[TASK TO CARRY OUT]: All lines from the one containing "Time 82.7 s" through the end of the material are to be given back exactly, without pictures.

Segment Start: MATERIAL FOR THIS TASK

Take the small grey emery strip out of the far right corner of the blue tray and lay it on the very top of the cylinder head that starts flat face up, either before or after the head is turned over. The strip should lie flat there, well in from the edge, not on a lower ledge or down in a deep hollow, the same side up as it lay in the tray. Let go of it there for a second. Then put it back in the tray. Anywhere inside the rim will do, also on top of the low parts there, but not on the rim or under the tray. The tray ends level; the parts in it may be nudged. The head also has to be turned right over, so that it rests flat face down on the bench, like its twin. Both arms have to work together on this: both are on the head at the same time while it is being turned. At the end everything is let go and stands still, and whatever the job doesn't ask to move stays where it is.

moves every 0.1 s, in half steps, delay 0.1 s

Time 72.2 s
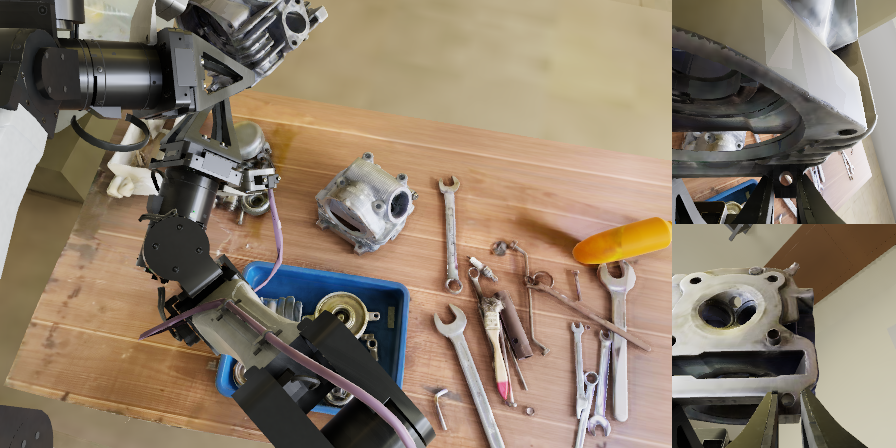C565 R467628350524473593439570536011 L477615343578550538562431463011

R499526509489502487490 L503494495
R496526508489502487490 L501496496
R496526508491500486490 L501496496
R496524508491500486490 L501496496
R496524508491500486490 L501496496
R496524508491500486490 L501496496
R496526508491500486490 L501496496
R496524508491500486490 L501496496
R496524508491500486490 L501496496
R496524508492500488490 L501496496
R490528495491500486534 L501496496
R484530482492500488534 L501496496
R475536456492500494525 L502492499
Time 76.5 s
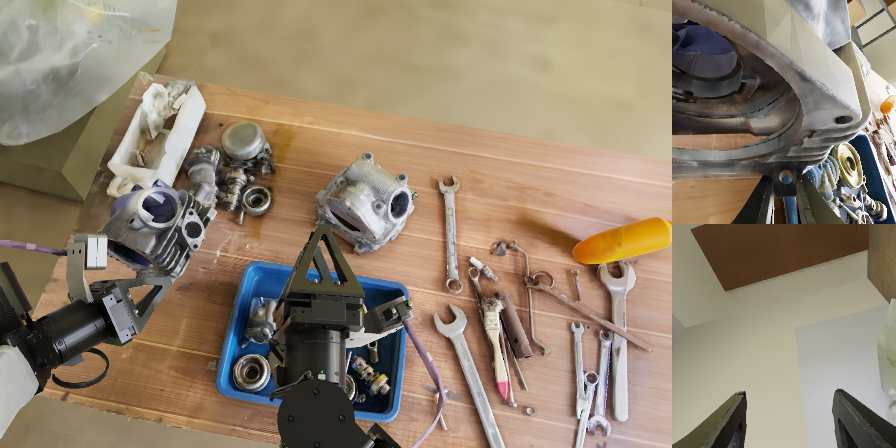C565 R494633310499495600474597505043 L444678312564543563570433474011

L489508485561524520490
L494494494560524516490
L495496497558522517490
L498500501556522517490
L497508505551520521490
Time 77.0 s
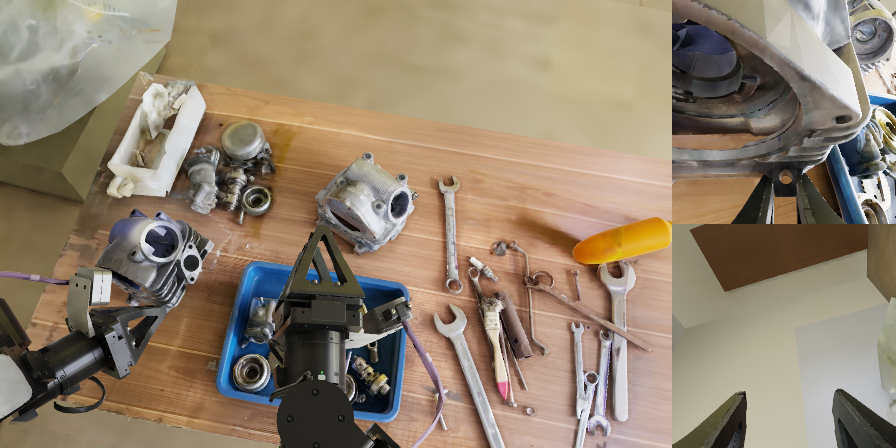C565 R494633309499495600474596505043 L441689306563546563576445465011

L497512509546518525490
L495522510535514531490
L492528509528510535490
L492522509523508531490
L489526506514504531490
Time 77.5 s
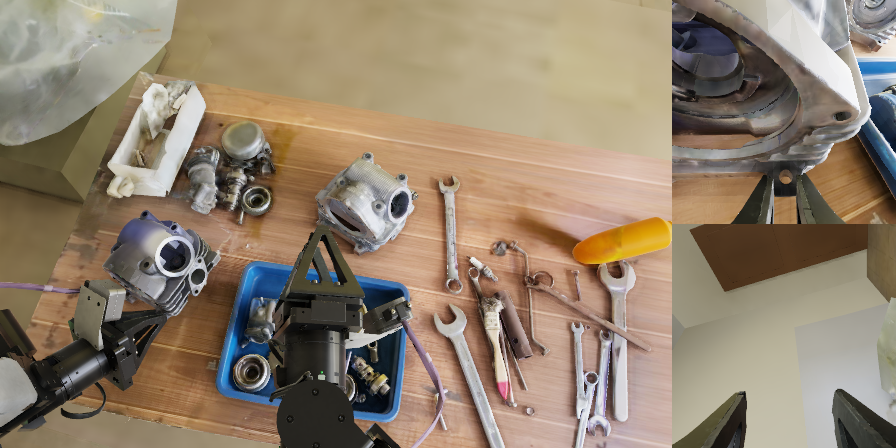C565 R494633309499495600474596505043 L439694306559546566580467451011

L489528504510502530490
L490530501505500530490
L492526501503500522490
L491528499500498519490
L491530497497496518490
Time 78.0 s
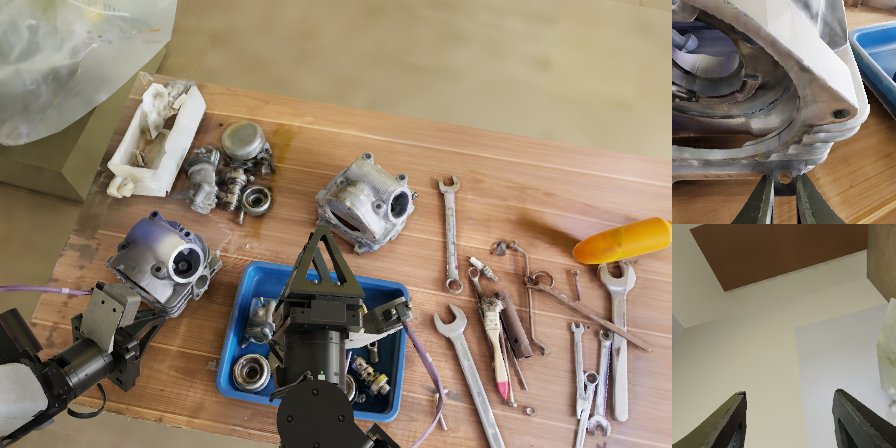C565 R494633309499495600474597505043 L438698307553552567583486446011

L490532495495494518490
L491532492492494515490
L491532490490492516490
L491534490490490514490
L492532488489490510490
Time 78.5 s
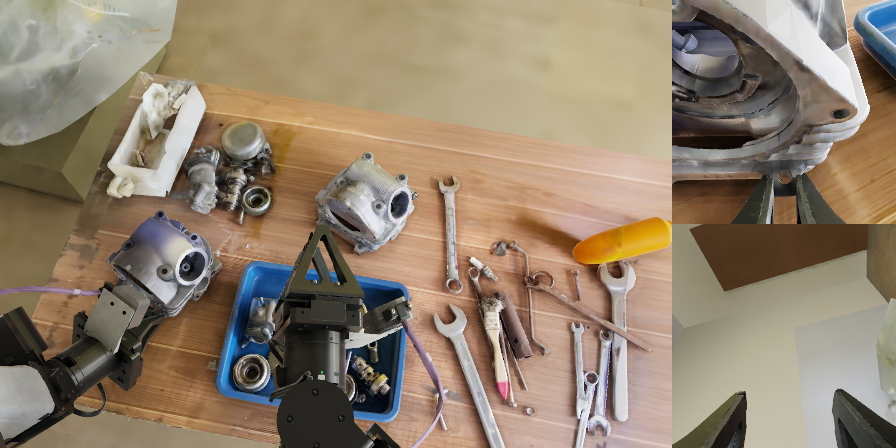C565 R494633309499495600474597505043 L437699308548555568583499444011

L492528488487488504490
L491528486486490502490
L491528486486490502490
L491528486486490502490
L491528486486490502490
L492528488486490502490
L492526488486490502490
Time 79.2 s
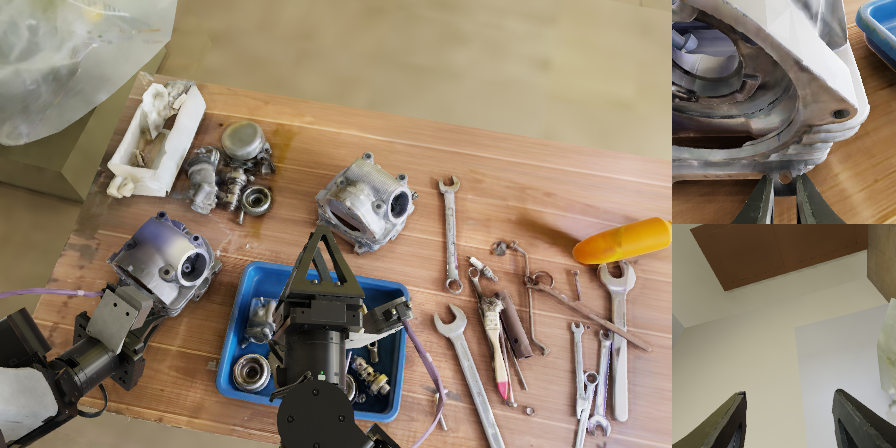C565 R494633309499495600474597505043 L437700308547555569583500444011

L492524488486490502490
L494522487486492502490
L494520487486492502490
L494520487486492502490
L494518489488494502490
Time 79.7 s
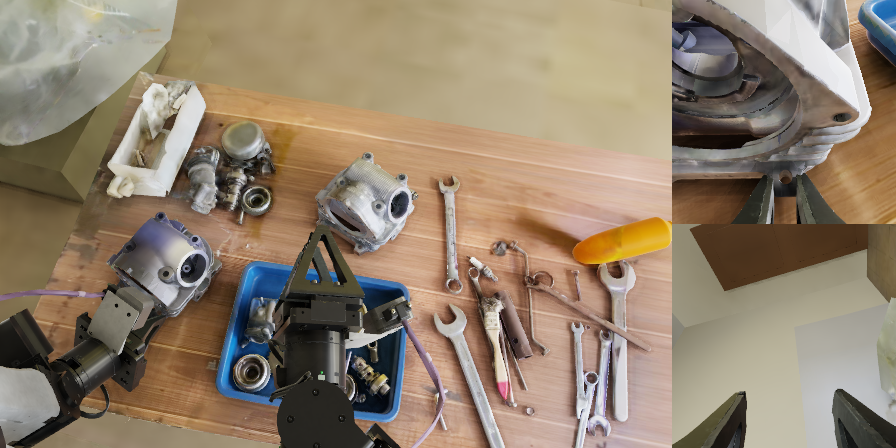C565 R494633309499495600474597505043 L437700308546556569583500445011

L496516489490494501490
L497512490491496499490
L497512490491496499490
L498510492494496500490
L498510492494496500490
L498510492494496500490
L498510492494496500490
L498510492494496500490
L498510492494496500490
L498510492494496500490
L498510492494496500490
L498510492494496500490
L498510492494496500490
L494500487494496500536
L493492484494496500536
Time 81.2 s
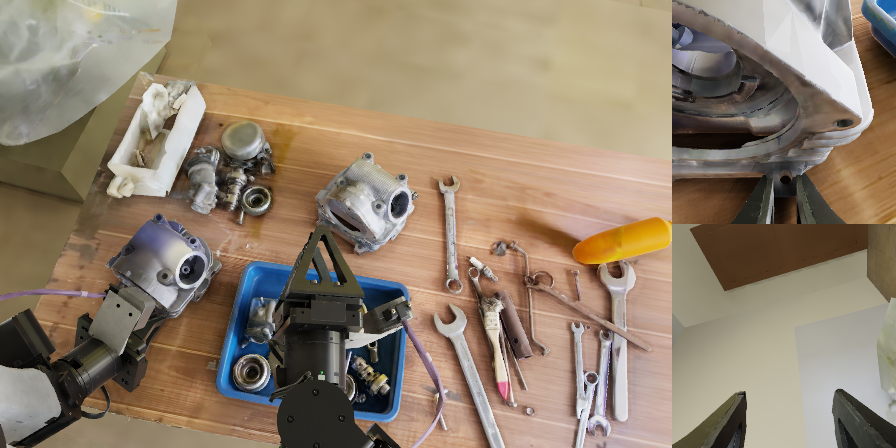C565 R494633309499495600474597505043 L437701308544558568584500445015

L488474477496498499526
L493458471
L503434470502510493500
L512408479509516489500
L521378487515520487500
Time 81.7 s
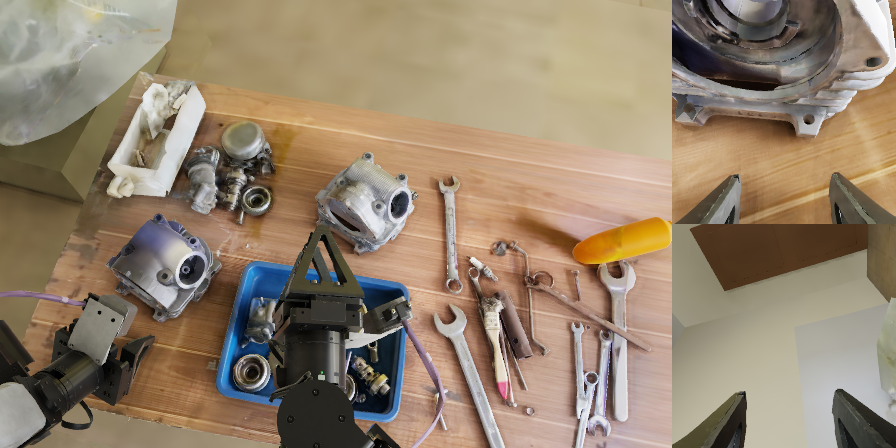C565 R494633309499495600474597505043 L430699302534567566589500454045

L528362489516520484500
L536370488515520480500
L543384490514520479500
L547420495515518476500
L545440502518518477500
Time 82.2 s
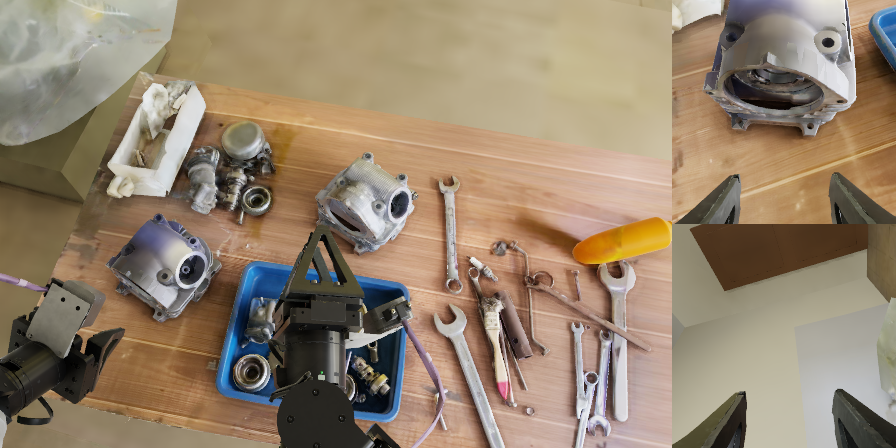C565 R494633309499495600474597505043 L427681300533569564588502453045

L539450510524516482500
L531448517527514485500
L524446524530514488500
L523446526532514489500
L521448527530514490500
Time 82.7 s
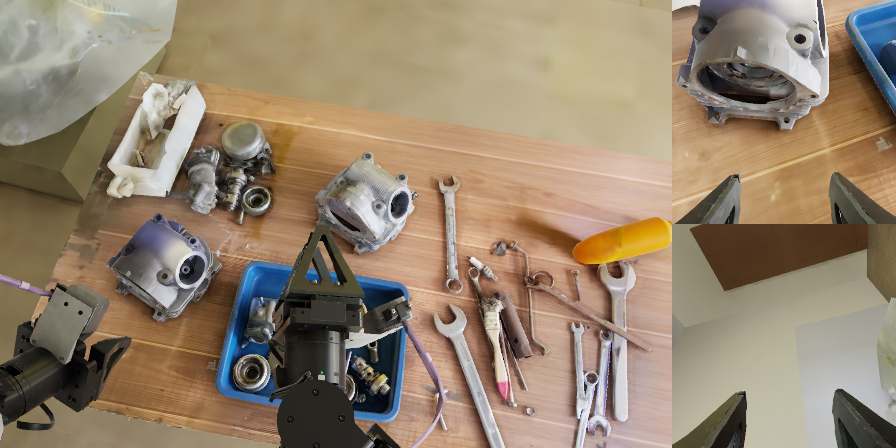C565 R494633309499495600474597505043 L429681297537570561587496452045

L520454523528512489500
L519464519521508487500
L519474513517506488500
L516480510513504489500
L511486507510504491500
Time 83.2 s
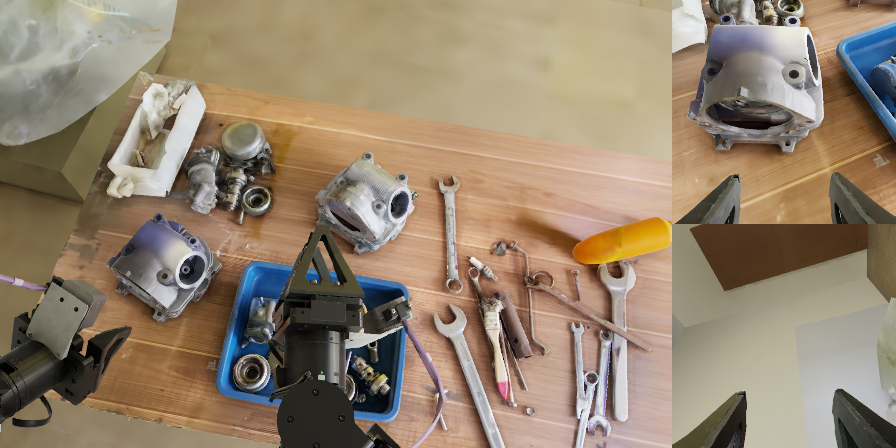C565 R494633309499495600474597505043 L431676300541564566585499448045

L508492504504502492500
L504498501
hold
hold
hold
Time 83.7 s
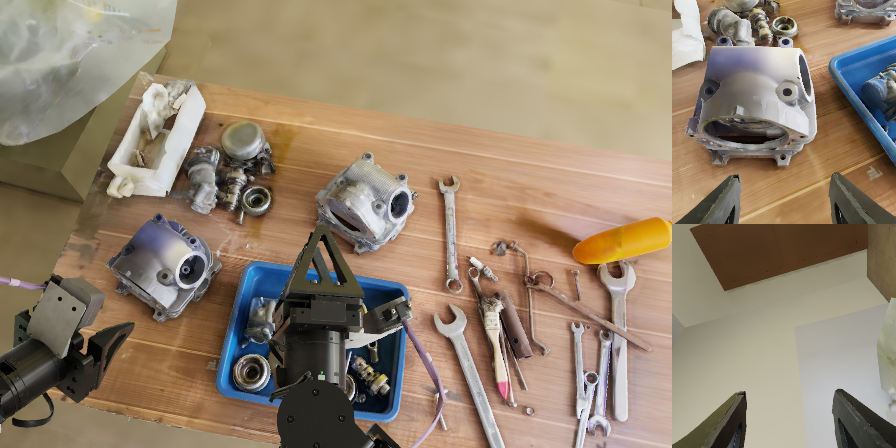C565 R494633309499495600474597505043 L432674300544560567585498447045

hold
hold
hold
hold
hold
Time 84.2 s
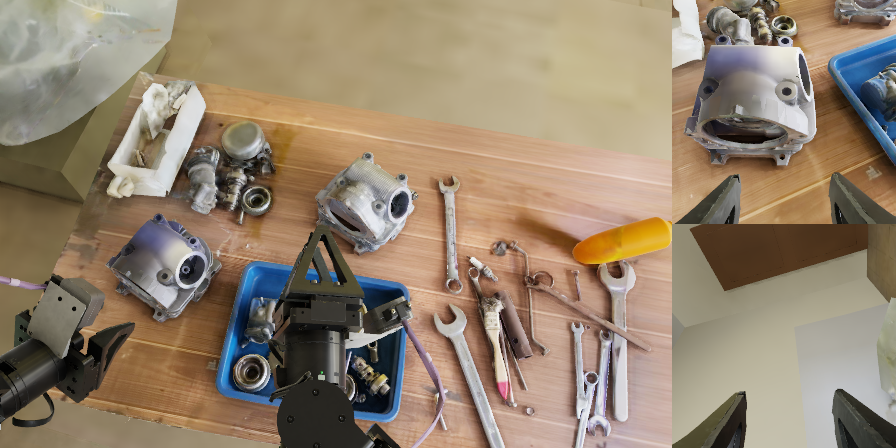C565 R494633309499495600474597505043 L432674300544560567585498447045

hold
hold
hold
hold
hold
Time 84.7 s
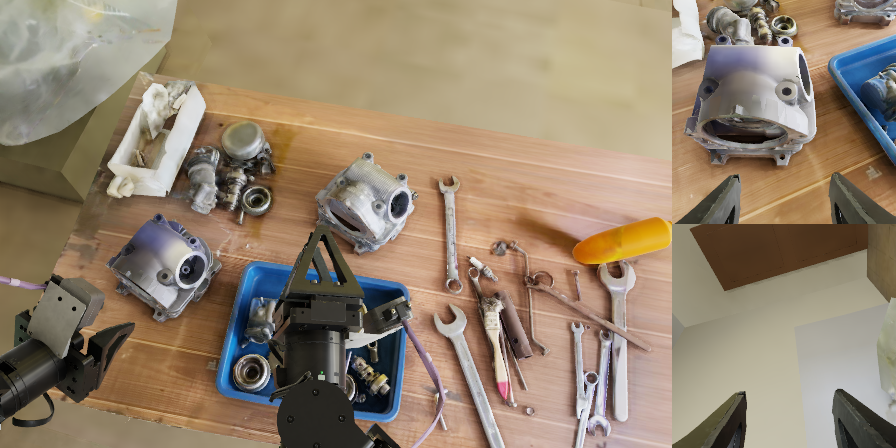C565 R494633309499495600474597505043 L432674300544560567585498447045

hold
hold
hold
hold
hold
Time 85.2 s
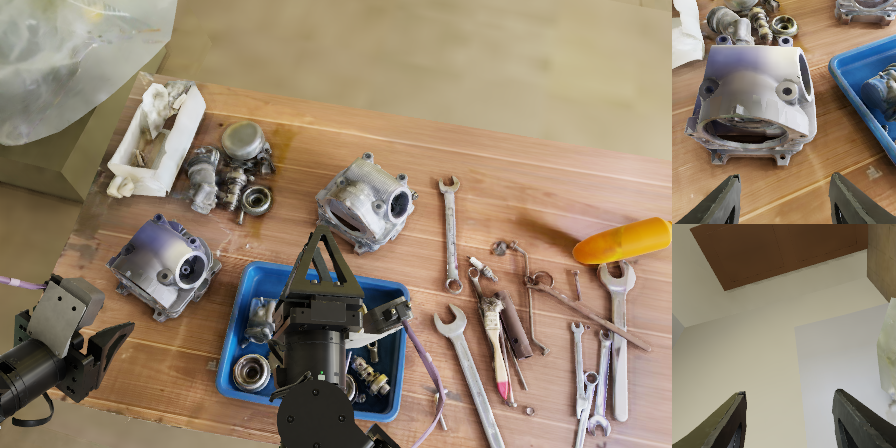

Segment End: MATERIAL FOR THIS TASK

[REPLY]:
Time 82.7 s
C565 R494633309499495600474597505043 L429681297537570561587496452045

L520454523528512489500
L519464519521508487500
L519474513517506488500
L516480510513504489500
L511486507510504491500
Time 83.2 s
C565 R494633309499495600474597505043 L431676300541564566585499448045

L508492504504502492500
L504498501
hold
hold
hold
Time 83.7 s
C565 R494633309499495600474597505043 L432674300544560567585498447045

hold
hold
hold
hold
hold
Time 84.2 s
C565 R494633309499495600474597505043 L432674300544560567585498447045

hold
hold
hold
hold
hold
Time 84.7 s
C565 R494633309499495600474597505043 L432674300544560567585498447045

hold
hold
hold
hold
hold
Time 85.2 s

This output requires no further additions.